To generate the rCasq2 allele, mouse ES cells (RI line, 129SV) were transformed with linearized plasmid, pKP700. Plasmid pKP700 included a 2.1 kb 5′ homology flank and a 2.0 kb 3′ homology flank to direct insertion of a loxP element at –561 bp and an inverted loxP element and a 2.1 kb NeoR cassette at +538 bp inside of intron 1. In addition, the entire 1.1 kb region between the loxP elements was inverted relative to the external flanks. Plasmid pKP700 also contained a 3.0 kb Diphtheria toxin A gene for negative selection. G418-resistant colonies were isolated and scored for homologous recombination by PCR amplification using 1 primer from outside the flanking sequences present in pKP700 and 1 primer from within the NeoR cassette.
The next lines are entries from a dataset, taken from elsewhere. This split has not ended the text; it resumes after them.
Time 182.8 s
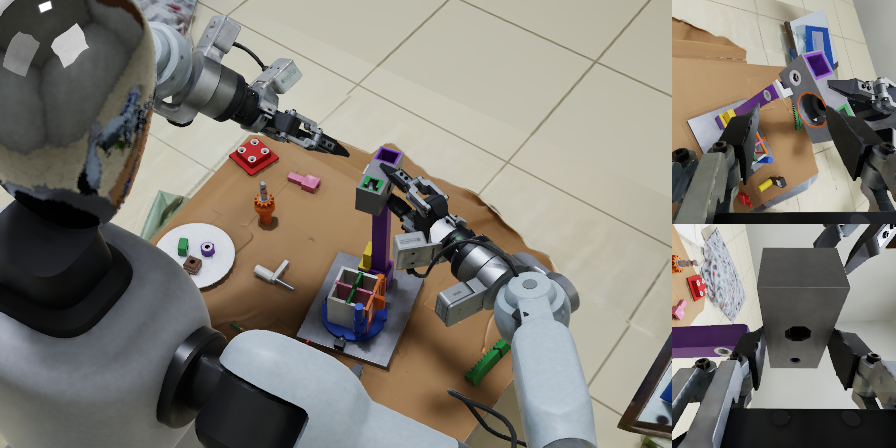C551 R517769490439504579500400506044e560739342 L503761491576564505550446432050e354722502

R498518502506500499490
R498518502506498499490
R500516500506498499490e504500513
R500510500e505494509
Targeted clones were injected into C57BL/6J blastocysts, and chimeric animals were crossed with C57BL/6J female mice to establish the rCasq2-Neo line. These male mice were crossed with Rosa26-Flp transgenic female mice (Jackson Laboratory strain 003946) to remove the NeoR cassette and thereby generate mice carrying the rCasq2 allele.

To generate transgenic mice expressing cre under the control of the Purkinje cell–specific Cntn2 gene, we used BAC recombineering, like the approach used in the GENSAT program to generate Cntn2-EGFP BAC reporter mice (38). Cntn2-cre BAC DNA was injected into FVB/N pronuclei. Founders were screened by crossing with a floxed dTomato reporter, and 1 line with expression that best colocalized with the Cntn2-EGFP reporter strain (39) was identified.

All transgenic lines were backcrossed into the C57BL/6J strain at least 10 times before they were used in our studies. Mice homozygous for fCasq2 or rCasq2 were crossed with mice heterozygous for Cntn2-cre to generated tissue-specific calsequestrin KO lines, as described in Figure 1.

Arrhythmia induction in anesthetized mice.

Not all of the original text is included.